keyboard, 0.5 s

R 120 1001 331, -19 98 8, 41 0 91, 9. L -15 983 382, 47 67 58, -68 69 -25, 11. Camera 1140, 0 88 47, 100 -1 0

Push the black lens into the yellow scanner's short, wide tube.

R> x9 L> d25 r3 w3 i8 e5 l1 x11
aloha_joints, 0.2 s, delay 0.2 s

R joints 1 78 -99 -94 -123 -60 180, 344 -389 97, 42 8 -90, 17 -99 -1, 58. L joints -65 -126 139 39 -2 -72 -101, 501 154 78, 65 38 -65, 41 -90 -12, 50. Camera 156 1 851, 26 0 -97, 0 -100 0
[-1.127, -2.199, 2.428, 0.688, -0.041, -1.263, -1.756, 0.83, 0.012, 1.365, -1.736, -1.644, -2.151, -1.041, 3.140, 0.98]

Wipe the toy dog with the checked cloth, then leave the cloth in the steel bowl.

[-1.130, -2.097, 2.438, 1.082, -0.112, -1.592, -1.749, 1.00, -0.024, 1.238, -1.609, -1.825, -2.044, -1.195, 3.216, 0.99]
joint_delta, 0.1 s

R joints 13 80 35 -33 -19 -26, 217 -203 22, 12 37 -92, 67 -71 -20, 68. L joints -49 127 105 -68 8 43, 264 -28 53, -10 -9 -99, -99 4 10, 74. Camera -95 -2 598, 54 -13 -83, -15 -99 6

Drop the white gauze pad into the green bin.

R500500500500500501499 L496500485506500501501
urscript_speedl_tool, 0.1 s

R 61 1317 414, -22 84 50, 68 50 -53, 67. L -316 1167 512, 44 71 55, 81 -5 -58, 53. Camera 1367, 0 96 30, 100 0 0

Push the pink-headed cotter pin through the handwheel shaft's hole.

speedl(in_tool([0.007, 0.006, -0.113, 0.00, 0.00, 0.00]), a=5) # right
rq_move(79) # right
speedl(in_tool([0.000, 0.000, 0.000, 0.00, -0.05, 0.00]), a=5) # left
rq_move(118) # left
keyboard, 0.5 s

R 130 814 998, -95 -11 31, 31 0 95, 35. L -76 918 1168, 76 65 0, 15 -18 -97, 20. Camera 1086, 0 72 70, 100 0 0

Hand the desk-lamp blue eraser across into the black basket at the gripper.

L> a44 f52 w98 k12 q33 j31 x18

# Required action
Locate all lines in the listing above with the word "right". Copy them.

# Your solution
speedl(in_tool([0.007, 0.006, -0.113, 0.00, 0.00, 0.00]), a=5) # right
rq_move(79) # right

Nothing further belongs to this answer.